James Worfolk

1798-1837

Died, March 1, 1837, at Methley, in Leeds circuit, James, son of Joseph and Mary Worfolk.  His parents being united to our society, James was induced to attend our ministry regularly; by which means he was preserved from many of the habits to which persons who follow his employ, (viz. a coal miner,) are addicted.

In 1826 he entered into the marriage state with the daughter of a person who was a member of our society; and though neither James nor his wife met in class, they evidenced their attachment to the cause by taking in the preachers; and he was moral in his conduct, regularly attended the means, and used all his influence to further the cause.

In 1833, the cholera visited Leeds and its vicinity; our brother saw its ravages, and was greatly appalled.  And one night it seized him in one of its dreadful forms, and he stood on the edge of eternity, unprepared to meet his God.  He was alarmed, and began to call on the Lord.  By judicious treatment, he was, through the Divine blessing, speedily restored.  And from that time he was earnest in seeking the pardon of his sins.  Wherever he was, or whatever he was doing, the cry of his heart was, “Lord, save me. O Lord, save me lest I perish.”  About that time our Sister D. Smith, (now Mrs. Bastow,) was appointed to preach at Methley; and as she was exhorting the sincere seeker to look to Jesus for present salvation, our brother believed, and received it.  After this he joined the society; and from that period to the day of his death he was a regular and consistent member.

We have a small chapel at Methley; and our brother, soon after he joined, set himself to amend its circumstances, by taking an active part in letting and re-letting the seats; and in this he was very successful.

About December, 1837, he was seized with a consumption.  He wished to recover on account of the church, his wife, and their infant offspring; but his heavenly Father determined otherwise: and at length our brother was enabled to give up all, and his latter end was very triumphant.

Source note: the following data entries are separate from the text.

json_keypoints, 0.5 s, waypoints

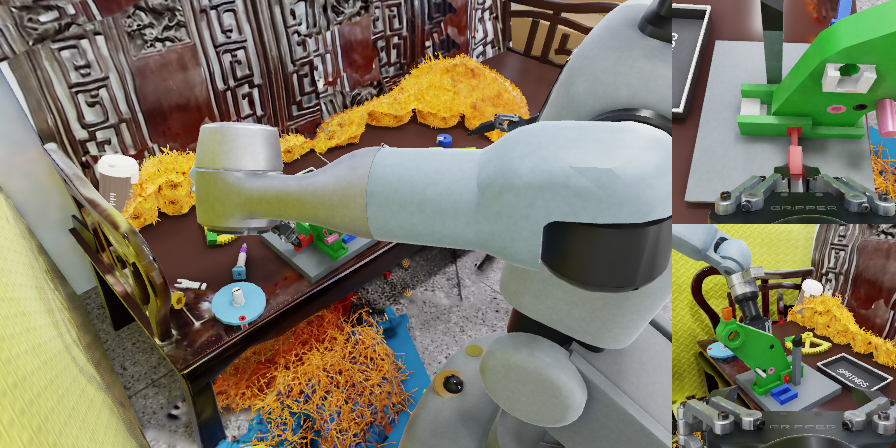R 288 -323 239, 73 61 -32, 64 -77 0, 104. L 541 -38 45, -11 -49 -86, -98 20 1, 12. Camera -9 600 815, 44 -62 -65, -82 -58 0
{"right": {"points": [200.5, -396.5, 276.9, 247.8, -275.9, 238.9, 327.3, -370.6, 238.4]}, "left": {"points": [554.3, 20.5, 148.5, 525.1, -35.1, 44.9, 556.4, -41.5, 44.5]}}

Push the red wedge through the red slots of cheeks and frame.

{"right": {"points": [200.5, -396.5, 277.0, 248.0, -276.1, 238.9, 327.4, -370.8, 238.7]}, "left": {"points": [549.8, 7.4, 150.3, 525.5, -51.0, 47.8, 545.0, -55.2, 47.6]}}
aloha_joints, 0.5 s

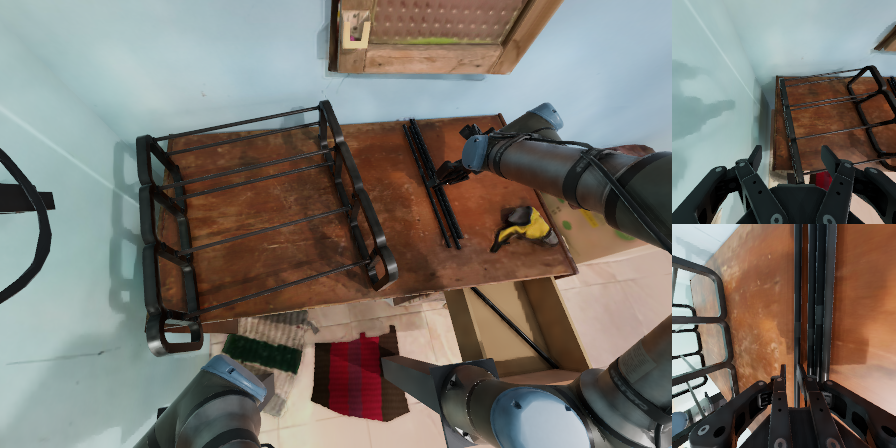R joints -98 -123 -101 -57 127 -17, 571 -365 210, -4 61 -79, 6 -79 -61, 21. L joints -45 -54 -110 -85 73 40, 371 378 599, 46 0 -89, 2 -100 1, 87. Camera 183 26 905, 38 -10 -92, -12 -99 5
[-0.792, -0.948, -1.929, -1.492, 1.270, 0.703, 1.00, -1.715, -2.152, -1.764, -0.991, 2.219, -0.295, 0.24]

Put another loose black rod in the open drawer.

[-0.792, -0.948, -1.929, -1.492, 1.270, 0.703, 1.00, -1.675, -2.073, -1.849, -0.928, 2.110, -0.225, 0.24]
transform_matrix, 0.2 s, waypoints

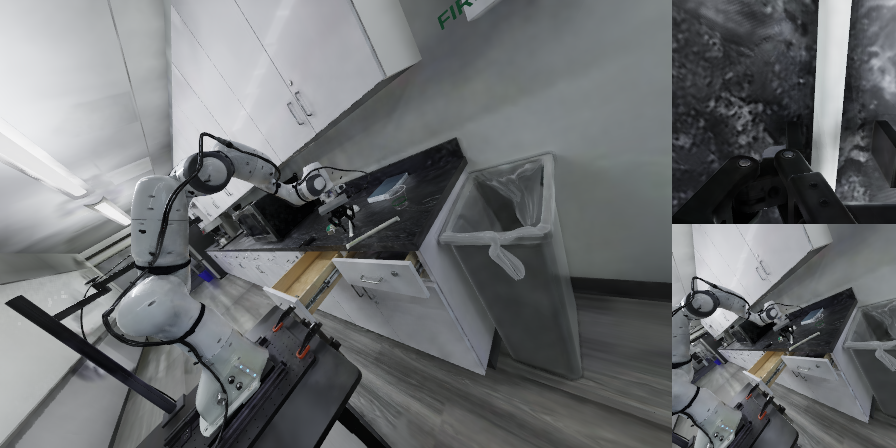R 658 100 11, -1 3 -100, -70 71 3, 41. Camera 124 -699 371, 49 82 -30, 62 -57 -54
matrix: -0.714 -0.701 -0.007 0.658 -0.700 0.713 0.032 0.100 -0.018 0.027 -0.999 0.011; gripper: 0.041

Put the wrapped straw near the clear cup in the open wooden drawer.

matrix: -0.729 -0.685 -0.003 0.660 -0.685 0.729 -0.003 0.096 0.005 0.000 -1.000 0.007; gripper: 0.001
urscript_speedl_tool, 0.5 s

About an hour before his death, as his sorrowing relatives surrounded his bed, he looked steadily towards a particular part of the room; and as he gazed his eye gathered new lustre, and his features lit up with strong expression.  “Stay, mother,” he cried, “Stay, mother! Thomas and Anna, stay, stay but a little while, and I will be with you, for Jesus bids me come.”

His relatives asking what he had seen, he answered, “I have seen my mother, brother Thomas, and sister Anna.  They have been for me, and I shall not be long ere I go to them.”  Shortly after, he left this world for a better, aged thirty-nine years.

 

Primitive Methodist Magazine, 1838.  Pages 469-470.